Another soup that's easy peasy for this busy week. Country Frog serves with pappadums - I wouldn't have thought of them but they make perfect sense with the chilli!
Quick and easy.
Serves 4 as a meal with crusty bread
Serves 6 – 8 as a starter
Time: 5 minutes to prepare; 15 minutes to cook
You will need: Cutting board and knife; medium-large saucepan with lid; masher or blender.
750gm – 1kg pumpkin, peeled and roughly cut
1 large onion, peeled and diced
1 large red pepper/capsicum, chopped
1 large potato, scrubbed and roughly chopped
3 cups (750 ml) water
½ - 1 tsp salt
½ tsp fresh black pepper
1 tbs olive or other oil
Optional: 2 – 4 cloves garlic, crushed
1 small red chilli, diced
10 ml fish sauce instead of salt
1. Heat oil in saucepan over medium heat; add onion and capsicum and cook until onion is just beginning to brown.

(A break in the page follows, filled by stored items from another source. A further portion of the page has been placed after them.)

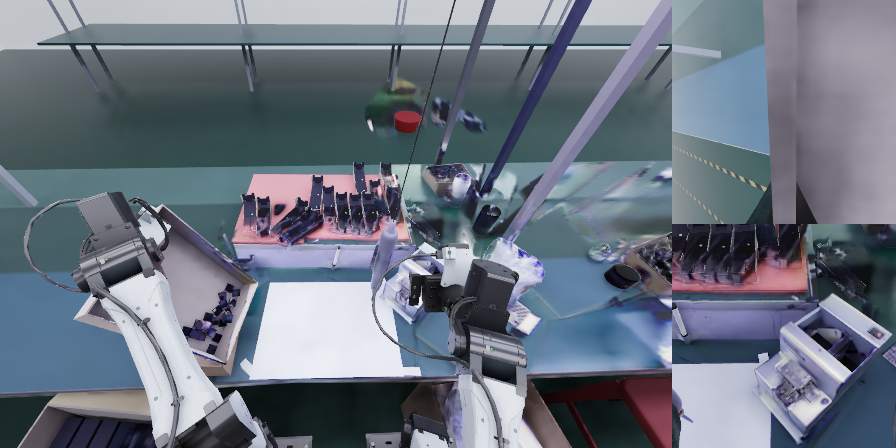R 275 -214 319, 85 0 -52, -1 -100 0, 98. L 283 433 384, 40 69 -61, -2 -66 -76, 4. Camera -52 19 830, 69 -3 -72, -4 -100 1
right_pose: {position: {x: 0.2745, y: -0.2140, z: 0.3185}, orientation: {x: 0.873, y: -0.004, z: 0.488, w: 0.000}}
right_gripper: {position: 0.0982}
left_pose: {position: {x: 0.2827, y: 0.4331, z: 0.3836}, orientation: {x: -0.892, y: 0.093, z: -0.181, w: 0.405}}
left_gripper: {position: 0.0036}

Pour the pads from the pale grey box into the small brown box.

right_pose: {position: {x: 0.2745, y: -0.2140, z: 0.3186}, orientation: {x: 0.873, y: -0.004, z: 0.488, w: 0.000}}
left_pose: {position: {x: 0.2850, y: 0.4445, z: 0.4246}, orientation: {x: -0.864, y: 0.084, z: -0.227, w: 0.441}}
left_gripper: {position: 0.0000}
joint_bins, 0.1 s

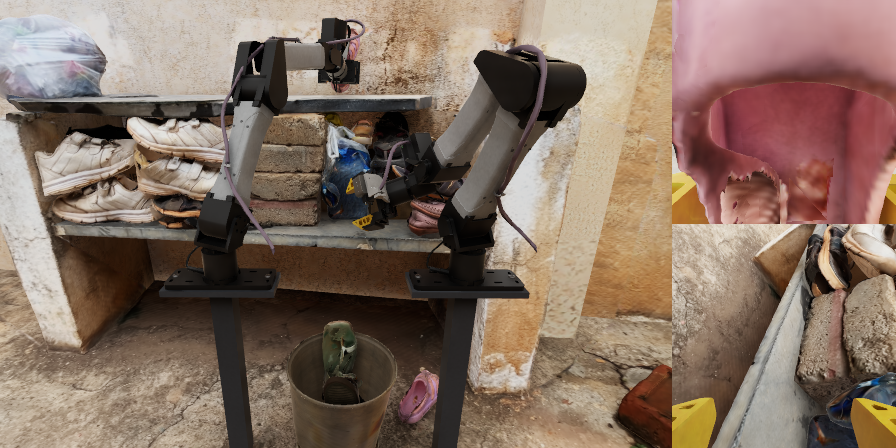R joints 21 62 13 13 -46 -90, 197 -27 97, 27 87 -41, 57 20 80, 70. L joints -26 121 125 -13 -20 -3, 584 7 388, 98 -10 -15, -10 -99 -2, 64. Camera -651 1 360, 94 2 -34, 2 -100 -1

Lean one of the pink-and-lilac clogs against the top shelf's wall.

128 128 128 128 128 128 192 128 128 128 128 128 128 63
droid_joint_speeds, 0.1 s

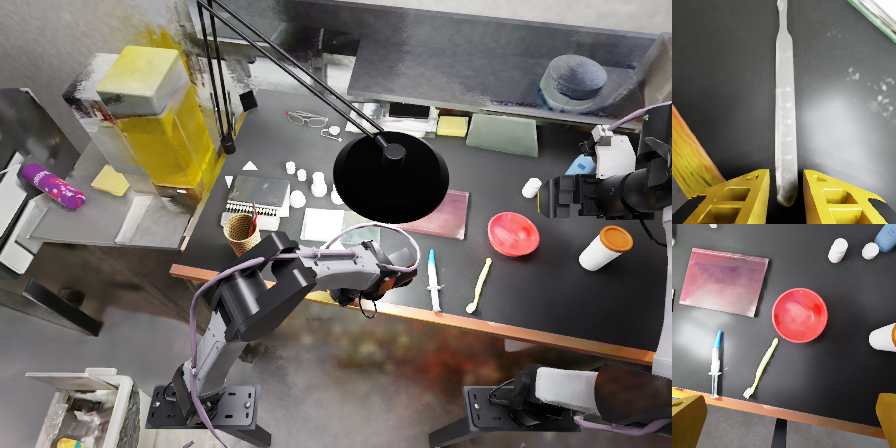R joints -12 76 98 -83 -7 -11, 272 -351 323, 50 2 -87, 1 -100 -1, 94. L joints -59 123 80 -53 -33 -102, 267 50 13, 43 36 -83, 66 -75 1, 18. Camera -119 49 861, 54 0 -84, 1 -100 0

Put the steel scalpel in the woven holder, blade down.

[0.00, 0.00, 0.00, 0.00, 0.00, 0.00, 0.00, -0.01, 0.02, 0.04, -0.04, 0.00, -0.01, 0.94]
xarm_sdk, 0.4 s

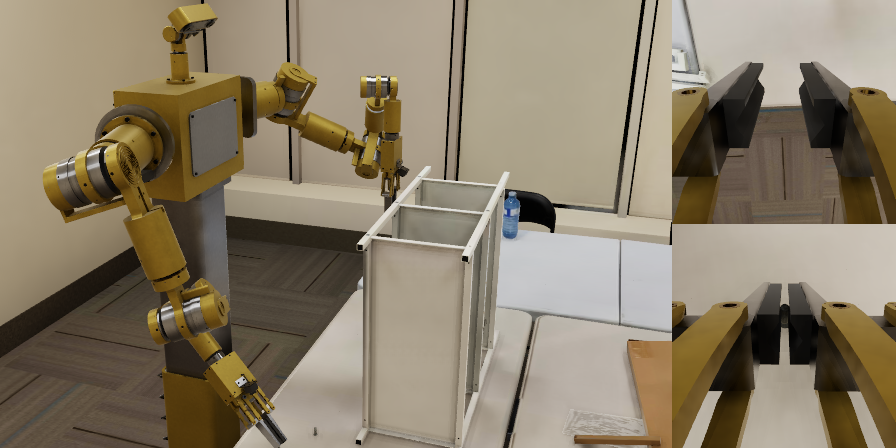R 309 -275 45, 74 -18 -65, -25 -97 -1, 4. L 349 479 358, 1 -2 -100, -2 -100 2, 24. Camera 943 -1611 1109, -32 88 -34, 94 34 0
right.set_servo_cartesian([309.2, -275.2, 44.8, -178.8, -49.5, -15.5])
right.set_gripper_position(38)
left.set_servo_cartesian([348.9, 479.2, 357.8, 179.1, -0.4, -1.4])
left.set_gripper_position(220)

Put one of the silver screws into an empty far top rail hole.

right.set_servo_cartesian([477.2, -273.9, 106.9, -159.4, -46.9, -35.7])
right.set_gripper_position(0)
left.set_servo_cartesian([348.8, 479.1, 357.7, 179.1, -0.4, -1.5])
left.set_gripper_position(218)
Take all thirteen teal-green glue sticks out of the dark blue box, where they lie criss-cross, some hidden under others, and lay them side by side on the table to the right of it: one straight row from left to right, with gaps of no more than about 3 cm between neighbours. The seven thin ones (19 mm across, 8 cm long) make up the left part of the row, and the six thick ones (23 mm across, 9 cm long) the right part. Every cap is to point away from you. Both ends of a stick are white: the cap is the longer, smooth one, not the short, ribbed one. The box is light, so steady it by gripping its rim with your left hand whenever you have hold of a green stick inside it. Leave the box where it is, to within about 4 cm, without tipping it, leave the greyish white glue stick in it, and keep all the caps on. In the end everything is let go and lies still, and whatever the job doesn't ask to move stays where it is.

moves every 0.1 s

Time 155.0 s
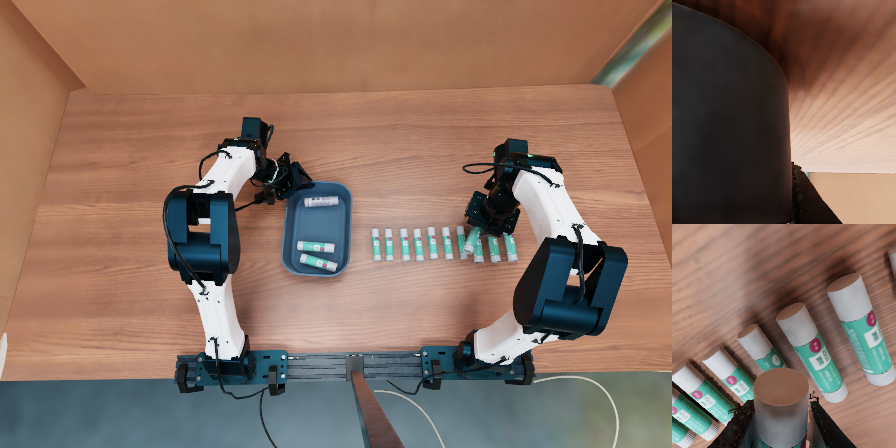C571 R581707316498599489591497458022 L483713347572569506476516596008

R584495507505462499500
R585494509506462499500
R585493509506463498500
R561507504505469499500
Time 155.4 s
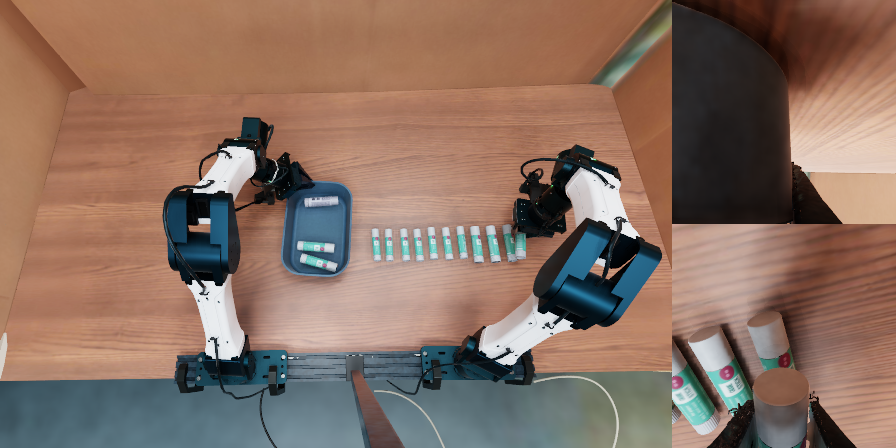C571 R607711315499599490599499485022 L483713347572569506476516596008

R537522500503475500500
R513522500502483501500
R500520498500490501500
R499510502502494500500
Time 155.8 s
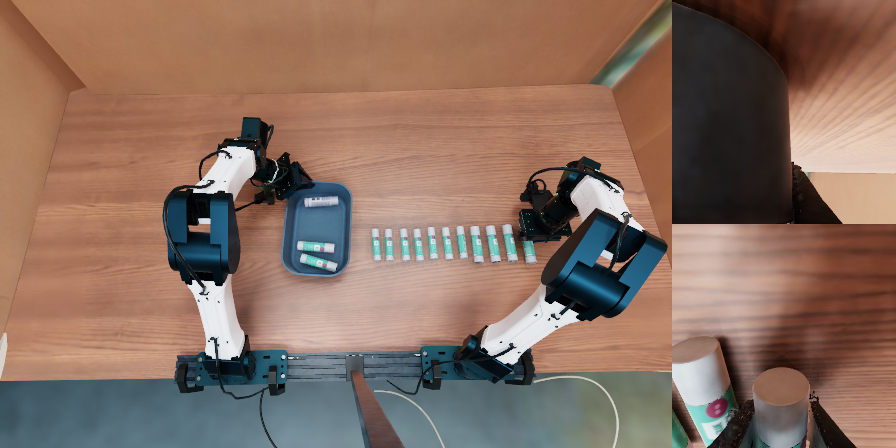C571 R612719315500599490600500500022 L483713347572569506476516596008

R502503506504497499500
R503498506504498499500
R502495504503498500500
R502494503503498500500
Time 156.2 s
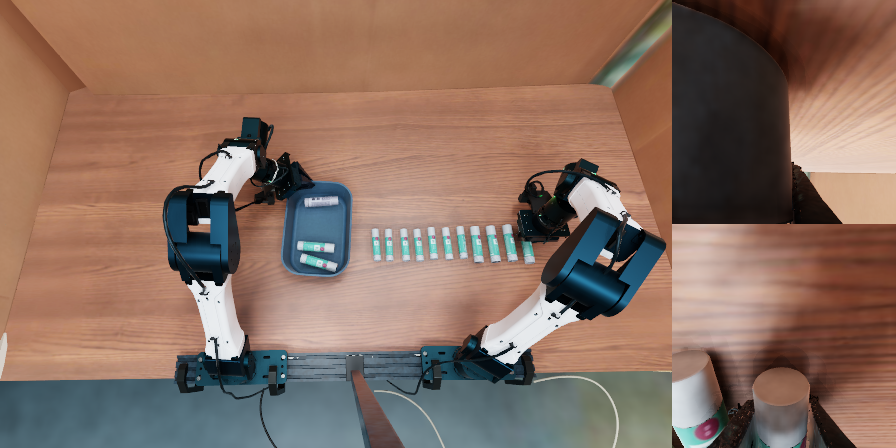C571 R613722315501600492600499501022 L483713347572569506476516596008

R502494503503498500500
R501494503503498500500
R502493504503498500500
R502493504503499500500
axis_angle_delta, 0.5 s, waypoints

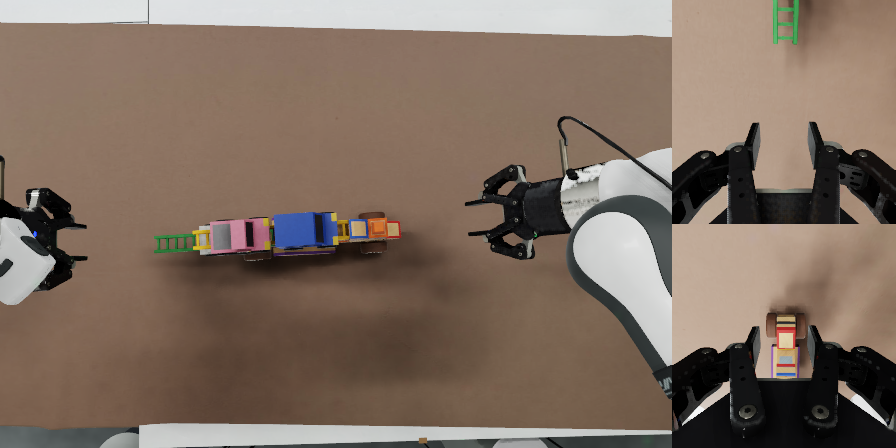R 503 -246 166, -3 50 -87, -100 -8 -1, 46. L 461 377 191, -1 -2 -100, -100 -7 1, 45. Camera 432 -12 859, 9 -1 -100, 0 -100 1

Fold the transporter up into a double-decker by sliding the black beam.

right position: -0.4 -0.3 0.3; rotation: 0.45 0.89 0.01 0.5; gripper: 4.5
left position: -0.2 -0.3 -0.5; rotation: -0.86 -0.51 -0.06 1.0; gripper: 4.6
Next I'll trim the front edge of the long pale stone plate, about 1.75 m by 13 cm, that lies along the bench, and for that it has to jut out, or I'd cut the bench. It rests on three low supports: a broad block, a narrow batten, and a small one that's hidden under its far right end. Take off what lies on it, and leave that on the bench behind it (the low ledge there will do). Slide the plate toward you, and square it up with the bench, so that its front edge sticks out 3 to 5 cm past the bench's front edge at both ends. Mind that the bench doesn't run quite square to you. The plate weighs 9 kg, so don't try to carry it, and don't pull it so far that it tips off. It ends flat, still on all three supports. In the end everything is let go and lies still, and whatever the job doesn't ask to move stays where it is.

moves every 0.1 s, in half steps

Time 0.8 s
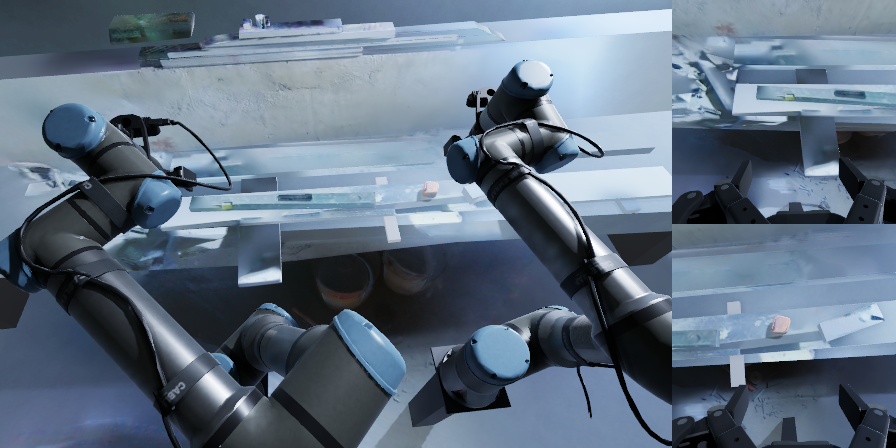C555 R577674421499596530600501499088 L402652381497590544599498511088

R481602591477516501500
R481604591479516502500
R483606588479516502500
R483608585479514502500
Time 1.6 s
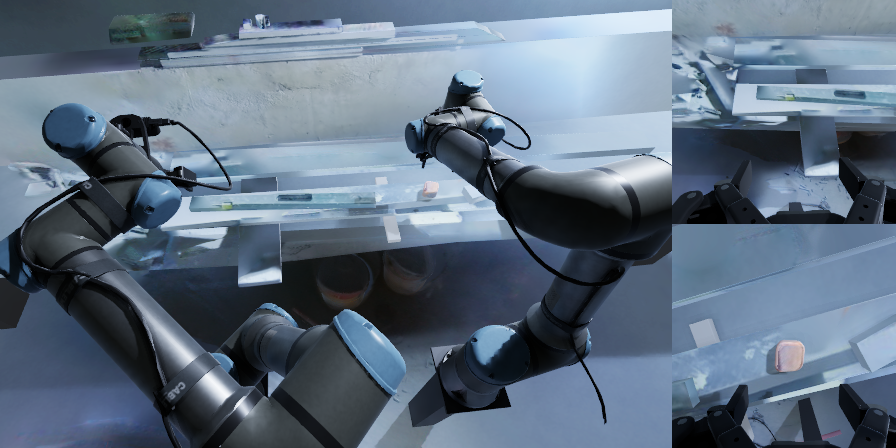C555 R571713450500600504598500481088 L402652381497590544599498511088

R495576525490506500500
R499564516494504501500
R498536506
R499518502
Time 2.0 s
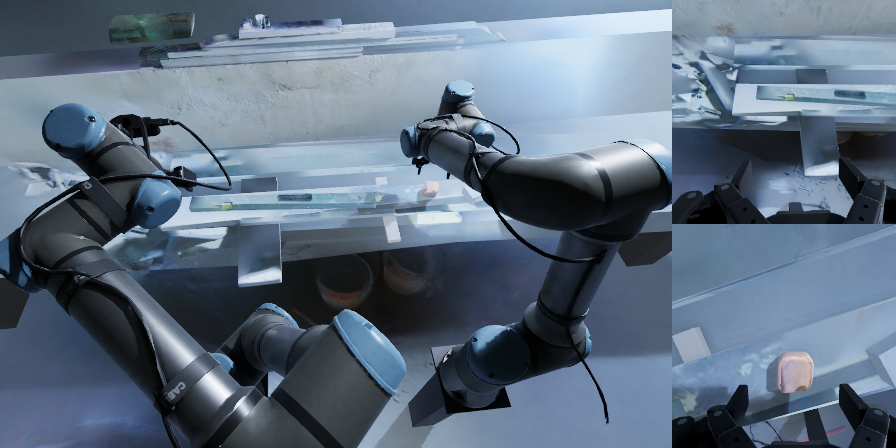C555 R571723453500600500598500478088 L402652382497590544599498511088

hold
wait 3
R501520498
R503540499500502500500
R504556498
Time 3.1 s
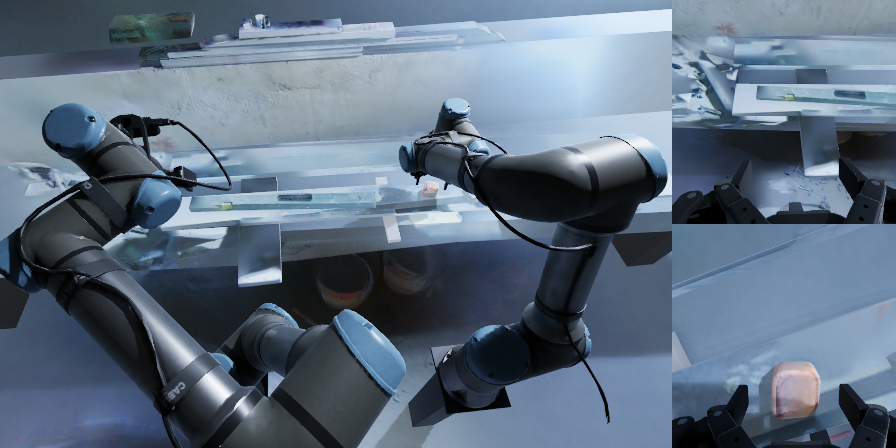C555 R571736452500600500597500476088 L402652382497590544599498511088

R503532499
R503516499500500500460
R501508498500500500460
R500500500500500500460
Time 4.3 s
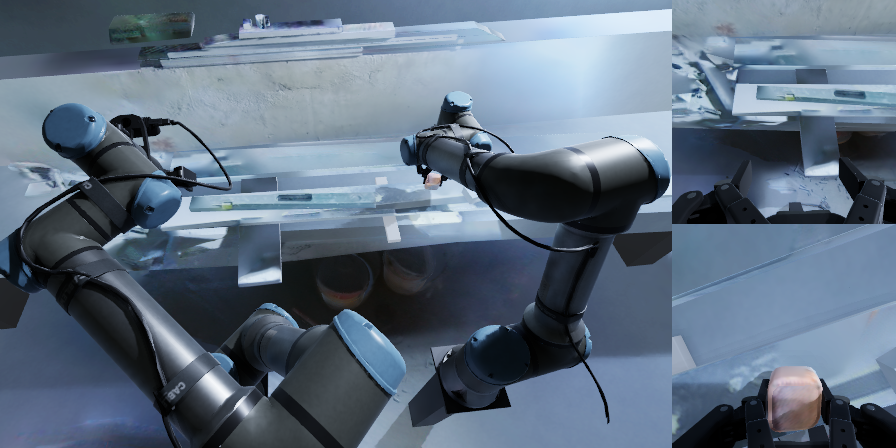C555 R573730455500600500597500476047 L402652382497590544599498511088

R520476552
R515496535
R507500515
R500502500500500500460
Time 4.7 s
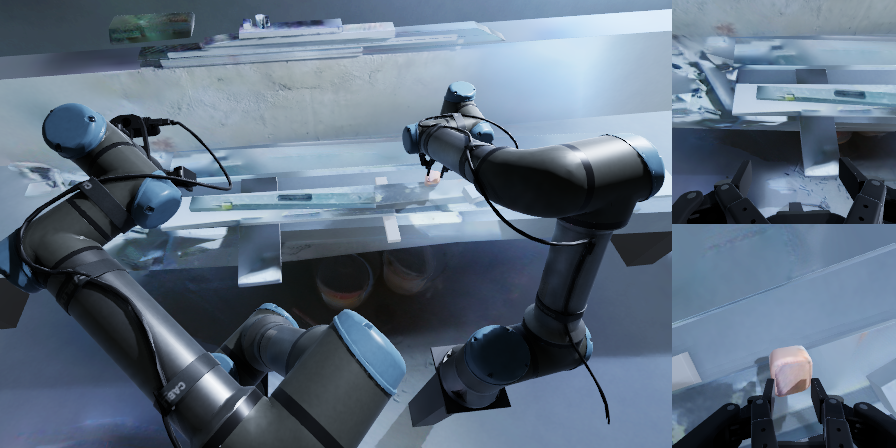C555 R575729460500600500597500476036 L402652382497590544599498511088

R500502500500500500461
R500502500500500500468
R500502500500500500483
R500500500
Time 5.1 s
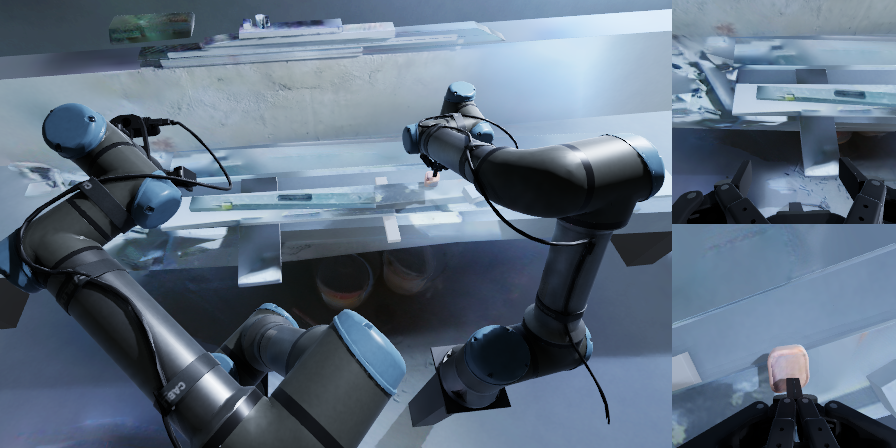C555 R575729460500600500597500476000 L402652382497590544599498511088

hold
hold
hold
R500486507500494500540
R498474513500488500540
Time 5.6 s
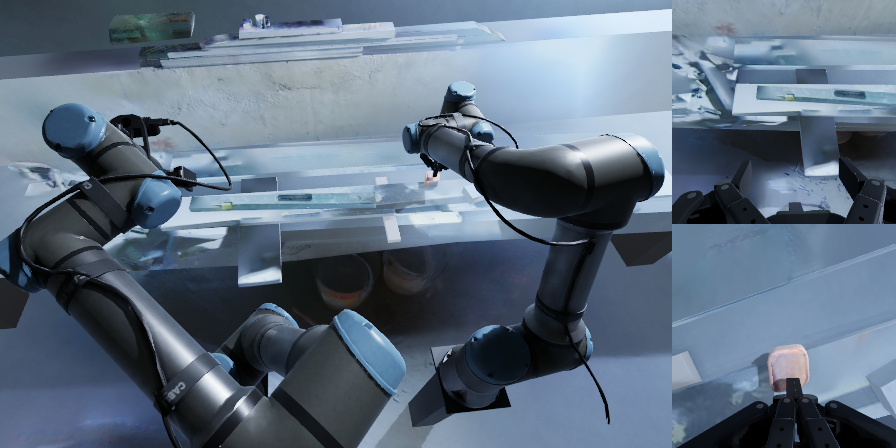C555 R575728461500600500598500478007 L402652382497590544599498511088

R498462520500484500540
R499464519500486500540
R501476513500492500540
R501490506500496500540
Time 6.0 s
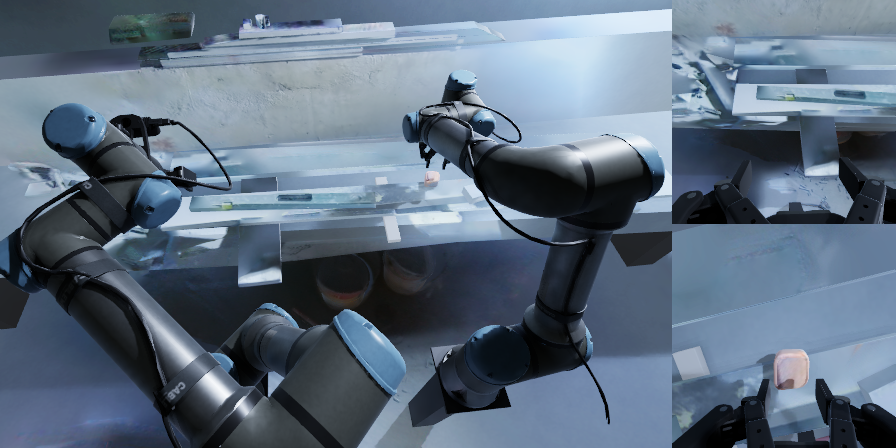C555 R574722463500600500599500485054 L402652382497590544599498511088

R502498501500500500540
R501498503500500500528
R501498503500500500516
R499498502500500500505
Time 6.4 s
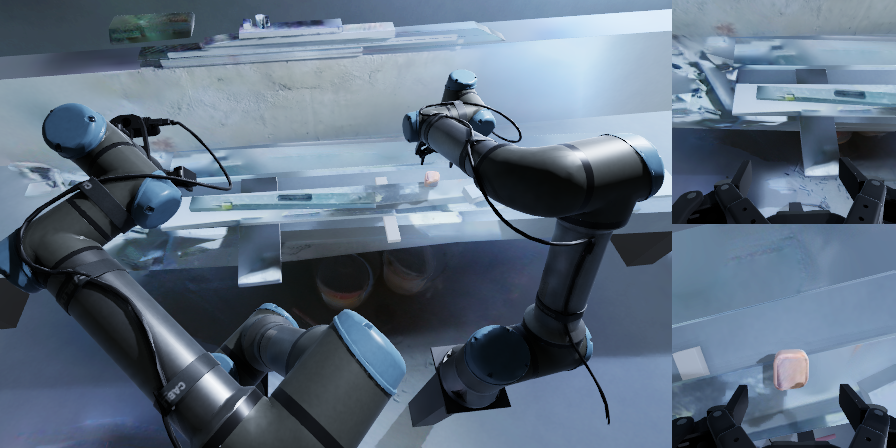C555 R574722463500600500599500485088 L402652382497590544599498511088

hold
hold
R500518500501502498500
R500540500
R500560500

2. Add all other ingredients; bring to boil; put the lid on and reduce heat to simmer 10 minutes or until potato is soft.
3. Mash or puree in the pot.
Country Frog Tip: FISH SAUCE
- Clear Asian fish sauce is an amazingly useful thing to keep in the pantry. It is very cheap and lasts indefinitely because of the high salt content – about 25% salt.
- Used sparingly, the fish flavor disappears into the background, but adds depth and interest to soups, sauces, stews and stir-fry.
- In soups, use 1 teaspoon (5ml) instead of ¼ teaspoon salt.
- 10ml gives the equivalent interest/flavour of about 1 cup commercial chicken or beef stock (at about 100th the price and takes much less space in the cupboard).